Lovely! Especially the bombardment changes, never been a fan of carpet sieging and those would have been even worse with the defense station changes.

And good to see attachments finally getting scrapped.
 
Oh, look. A system-wide FTL inhibitor that wouldn't require stripping warp and wormholes from the game.

True! But they said this wasn't the only reason - they want predictable travel like land travel so that things don't pop up all over the place. They also really, really want space chokepoints and fortresses.
 
@Wiz , will psychic pops also provide their own unique defensive armies?
Also, will the change be made to Enigmatic Observers not to use highly destructive xenomorphs in their crusade of pacification?
"I hear the peace of the grave is eternal..."
- Morrigan (2009), Enigmatic Observers (2018)
 
Instead of just dragging out the time of a bombardment it could for example prevent the bombardment from totally reducing the defensivenes.

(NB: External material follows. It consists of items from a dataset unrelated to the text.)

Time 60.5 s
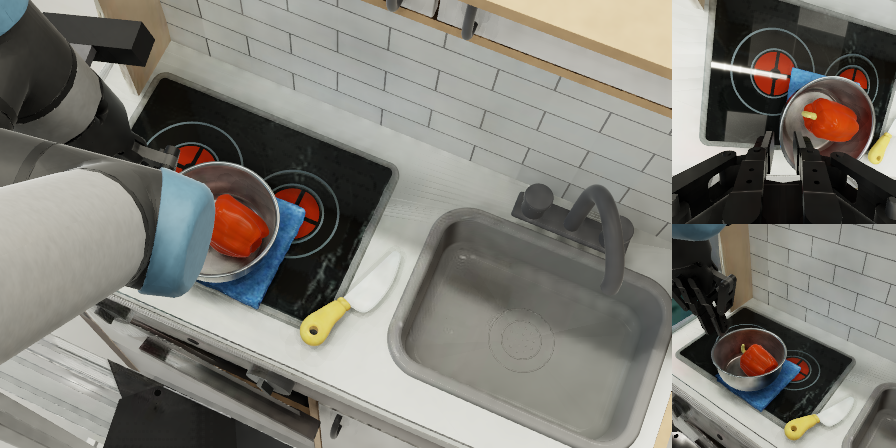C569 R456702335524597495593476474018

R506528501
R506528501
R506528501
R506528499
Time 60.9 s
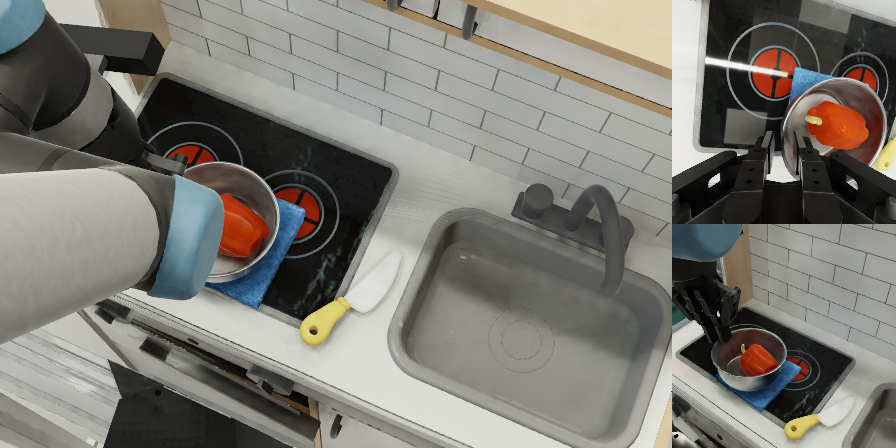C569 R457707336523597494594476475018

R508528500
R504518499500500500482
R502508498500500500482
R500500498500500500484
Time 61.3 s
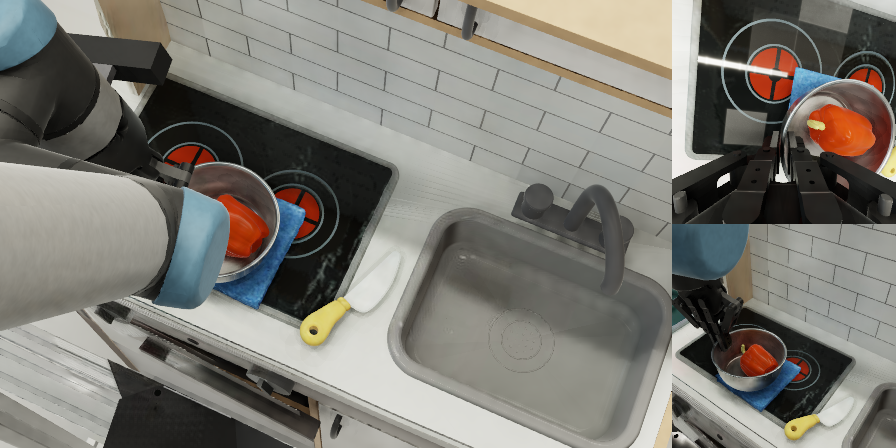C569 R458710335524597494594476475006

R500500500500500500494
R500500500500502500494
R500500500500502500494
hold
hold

They dropped idea of defensiveness. Want to conquer a planet, bring an army and win ground invasion. Defending army too strong? Destroy fortress/capital to reduce number of armies. Planet has shield? It will take much longer to take down fortress.
 
It's still something we're potentially interested in doing but we settled on a lesser, more targeted rework for now.
Good to hear, I do hope it gets worked on more in the future. This rework is near certainly a step up from the current state of affairs and looks like it'll be a decent stopgap, but I do think ground combat has much more potential that could be reached.
 
A few questions, apologies if already asked or answered.
How quickly are the armies produced once a POP begins working that tile? What happens if the POP moves from that tile for any reason, killed during combat for example, or if the building is destroyed during orbital bombardment......do those defense armies disappear immediately? What if the POP on the fortress migrates and you don't notice?

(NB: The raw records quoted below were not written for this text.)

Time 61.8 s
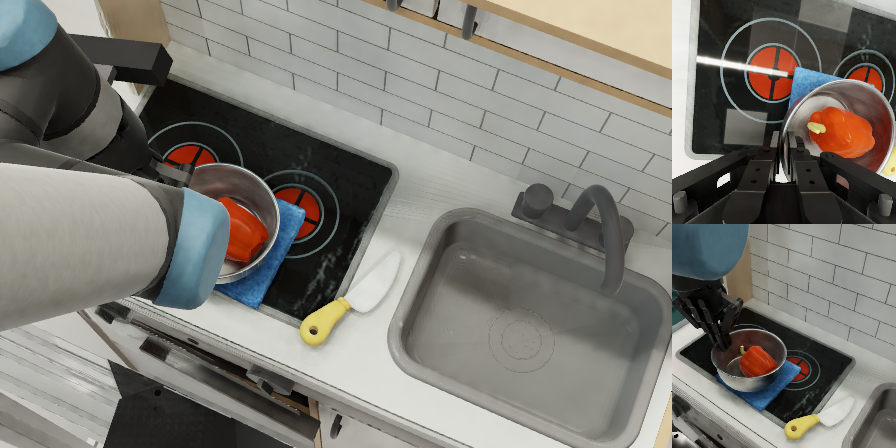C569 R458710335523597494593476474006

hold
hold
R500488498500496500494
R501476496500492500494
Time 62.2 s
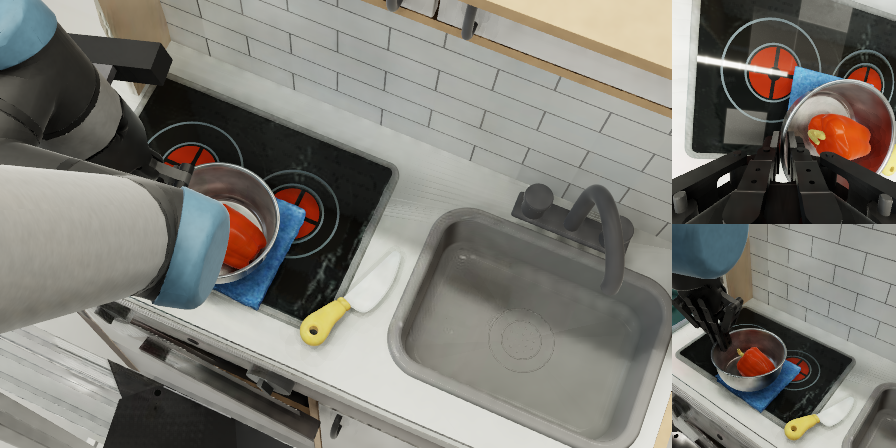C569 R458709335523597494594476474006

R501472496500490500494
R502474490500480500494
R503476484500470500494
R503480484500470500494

Also, is there any reason why the fortress building can't actually produce energy, minerals or food if placed on a tile with that resource? I mean these are basically the equivalent of reserve forces, national guard, militia, levies, whatever you want to call them.....why can't they plow a field or dig a mine in between invasions?
 
I can't wait for this patch anymore. I think after this patch Stellaris might become my most beloved Paradox game. It really touches on so many of the aspects I dislike about the current version it really makes me wonder how this all came to pass. Although the next HoI 4 patch is also of supreme quality additions, Stellaris 2.0 easily wins the race for me.
 
Because while they are busy taking your starfort and planets, your fleets can be invading their systems, and there wouldn't be a lot the invader could do about it.

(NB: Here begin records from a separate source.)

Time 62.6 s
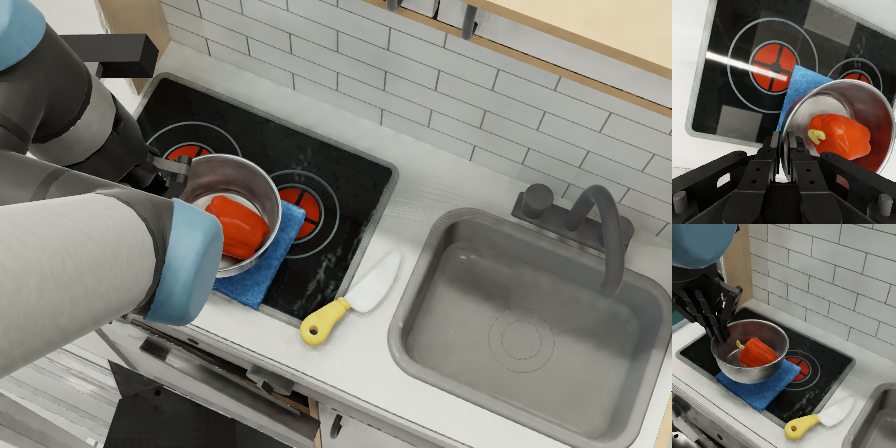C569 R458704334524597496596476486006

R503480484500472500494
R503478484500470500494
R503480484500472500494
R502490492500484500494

I think we have a misunderstanding here, I meant why would you have a FTL inhibitor on a starbase, in a sector with a planet that got an FTL inhibitor on it, since the starbase need to be taken before planetary invasion anyway. There is no point in doubling down on FTL inhibitor if they are not all planet side.
 
They dropped idea of defensiveness. Want to conquer a planet, bring an army and win ground invasion. Defending army too strong? Destroy fortress/capital to reduce number of armies. Planet has shield? It will take much longer to take down fortress.

I read his post too. And Bombardment damages units and buildings as he said. Dragging it out is just waiting. Having the shield preventing armies to be completely obliterated and their damage being capped would still soften them up but making an invasion necessary where without the planet would be lost. This would be a feature making the shield generator attractive.